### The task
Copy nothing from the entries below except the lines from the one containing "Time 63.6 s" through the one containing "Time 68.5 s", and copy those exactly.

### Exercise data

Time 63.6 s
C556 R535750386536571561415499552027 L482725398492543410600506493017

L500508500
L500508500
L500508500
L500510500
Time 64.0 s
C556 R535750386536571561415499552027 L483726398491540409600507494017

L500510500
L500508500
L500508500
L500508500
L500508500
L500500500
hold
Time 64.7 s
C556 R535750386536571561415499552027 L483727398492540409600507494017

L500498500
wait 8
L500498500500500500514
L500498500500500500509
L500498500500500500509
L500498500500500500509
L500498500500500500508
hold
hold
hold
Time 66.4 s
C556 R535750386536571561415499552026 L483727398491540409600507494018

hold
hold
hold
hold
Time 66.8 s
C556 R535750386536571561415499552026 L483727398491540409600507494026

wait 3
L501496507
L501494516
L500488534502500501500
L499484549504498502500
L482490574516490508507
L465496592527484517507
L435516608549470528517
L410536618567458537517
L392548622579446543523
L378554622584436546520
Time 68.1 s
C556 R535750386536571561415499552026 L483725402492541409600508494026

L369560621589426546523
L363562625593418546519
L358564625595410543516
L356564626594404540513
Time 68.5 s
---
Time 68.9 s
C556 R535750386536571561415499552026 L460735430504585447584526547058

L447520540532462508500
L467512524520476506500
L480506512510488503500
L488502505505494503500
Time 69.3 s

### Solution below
Time 63.6 s
C556 R535750386536571561415499552027 L482725398492543410600506493017

L500508500
L500508500
L500508500
L500510500
Time 64.0 s
C556 R535750386536571561415499552027 L483726398491540409600507494017

L500510500
L500508500
L500508500
L500508500
L500508500
L500500500
hold
Time 64.7 s
C556 R535750386536571561415499552027 L483727398492540409600507494017

L500498500
wait 8
L500498500500500500514
L500498500500500500509
L500498500500500500509
L500498500500500500509
L500498500500500500508
hold
hold
hold
Time 66.4 s
C556 R535750386536571561415499552026 L483727398491540409600507494018

hold
hold
hold
hold
Time 66.8 s
C556 R535750386536571561415499552026 L483727398491540409600507494026

wait 3
L501496507
L501494516
L500488534502500501500
L499484549504498502500
L482490574516490508507
L465496592527484517507
L435516608549470528517
L410536618567458537517
L392548622579446543523
L378554622584436546520
Time 68.1 s
C556 R535750386536571561415499552026 L483725402492541409600508494026

L369560621589426546523
L363562625593418546519
L358564625595410543516
L356564626594404540513
Time 68.5 s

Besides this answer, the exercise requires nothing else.